JEMBER – Seorang pasien miskin pemegang Kartu Indonesia Sehat (KIS) di Jember ditolak oleh puskesmas akibat data BPJS Kesehatan miliknya dinyatakan telah meninggal dunia. Padahal, keadaan pasien kritis karena menderita penyakit sesak nafas dan segera membutuhkan pertolongan medis langsung.
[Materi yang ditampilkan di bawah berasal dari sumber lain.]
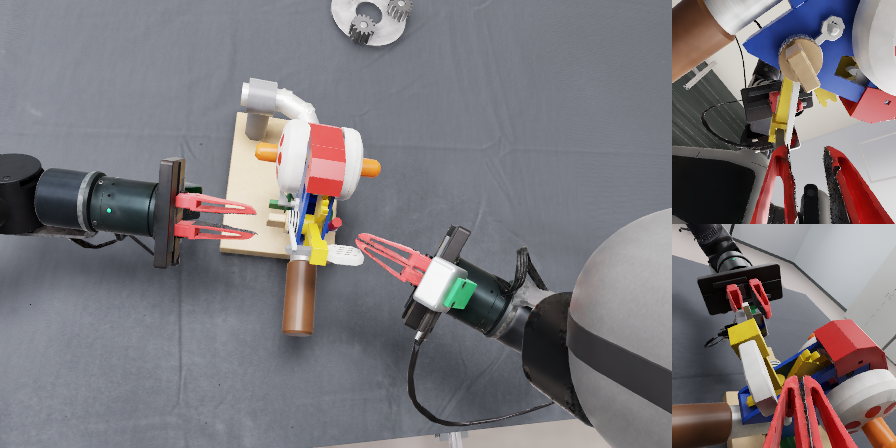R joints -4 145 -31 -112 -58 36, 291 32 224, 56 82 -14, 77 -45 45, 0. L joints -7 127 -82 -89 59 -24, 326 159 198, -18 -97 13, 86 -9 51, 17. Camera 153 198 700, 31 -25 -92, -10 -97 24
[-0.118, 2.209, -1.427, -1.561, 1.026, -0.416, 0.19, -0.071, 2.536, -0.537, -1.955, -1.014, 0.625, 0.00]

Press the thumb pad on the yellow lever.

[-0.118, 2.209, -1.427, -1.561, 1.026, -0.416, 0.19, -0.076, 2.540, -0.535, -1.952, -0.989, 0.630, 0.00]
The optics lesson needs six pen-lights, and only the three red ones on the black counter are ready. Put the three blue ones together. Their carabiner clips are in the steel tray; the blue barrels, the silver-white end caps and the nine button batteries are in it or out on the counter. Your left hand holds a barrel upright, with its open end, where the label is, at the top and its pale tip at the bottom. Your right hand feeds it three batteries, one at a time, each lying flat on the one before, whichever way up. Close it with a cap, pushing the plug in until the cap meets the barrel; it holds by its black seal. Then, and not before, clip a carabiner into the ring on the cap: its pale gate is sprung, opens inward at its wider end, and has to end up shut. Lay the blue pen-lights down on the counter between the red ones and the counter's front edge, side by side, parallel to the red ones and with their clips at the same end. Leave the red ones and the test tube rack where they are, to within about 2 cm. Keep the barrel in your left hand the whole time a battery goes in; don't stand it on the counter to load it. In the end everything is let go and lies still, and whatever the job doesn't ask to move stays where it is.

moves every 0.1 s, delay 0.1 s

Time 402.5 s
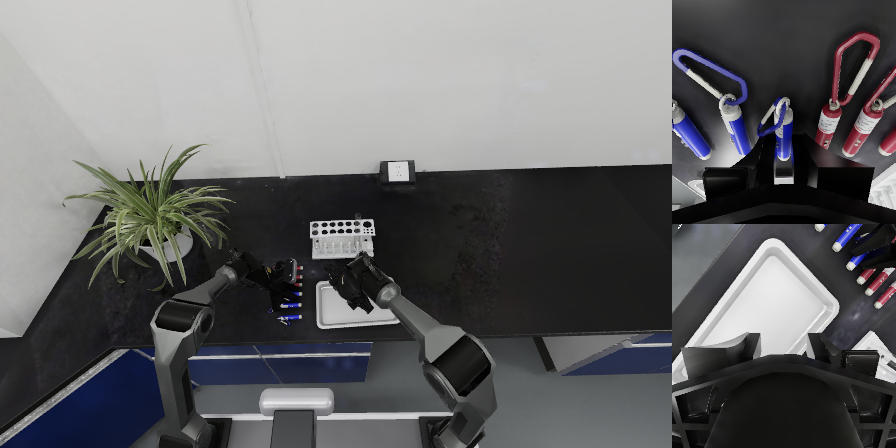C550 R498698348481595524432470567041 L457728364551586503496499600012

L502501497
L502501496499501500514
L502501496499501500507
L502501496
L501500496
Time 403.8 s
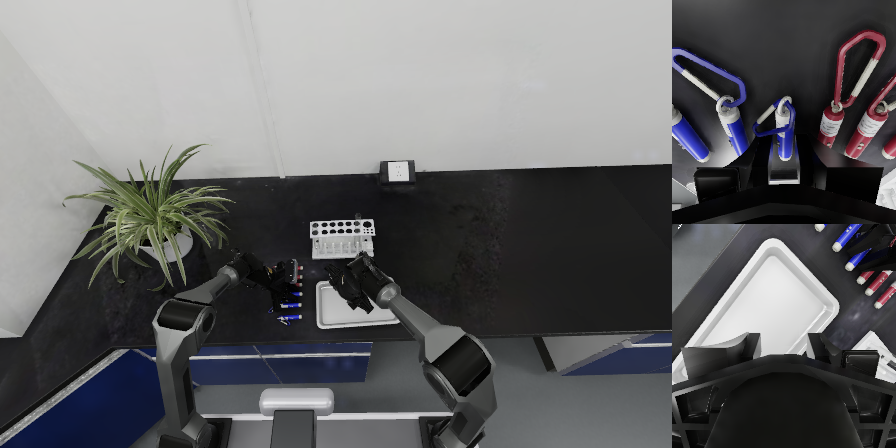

Nasib malang tersebut dialami oleh Asruri (60) warga Jalan Gajah Mada Kecamatan Kaliwates, Jember. Pada Rabu (6/4/2016) dini hari, Asrusi terpaksa harus di evakuasi oleh warga ke instalasi gawat darurat (IGD) Rumah Sakit Umum Dokter Soebandi, Jember karena kondisinya yang kritis dan harus segera membutuhkan bantuan medis.
[Baca juga: Jokowi Batal Naikkan Iuran Kelas III BPJS Kesehatan]
Sebelumnya, Asruri terlantar dan tidak mendapatkan perawatan medis karena ditolak oleh puskesmas setempat. Meski merupakan warga pemegang Kartu Indonesia Sehat (KIS), namun saat berobat ke puskesmas, dirinya ditolak dengan alasan KIS miliknya adalah kartu fiktif.
Pihak keluarga pun melaporkan pada kantor BPJS untuk melakukan konfirmasi mengenai kartu yang dimiliki. Namun, di sana keluarga Asruri mendapat pernyataan bahwa kartu yang dimiliki Asruri dinyatakan tidak aktif karena data BPJS menyatakan Asruri telah meninggal dunia. Tak hanya milik Asruri, kartu BPJS milik anak Asruri yang bernama Mohamad Zaenul Rozikin juga dinyatakan meninggal padahal anak tersebut masih hidup.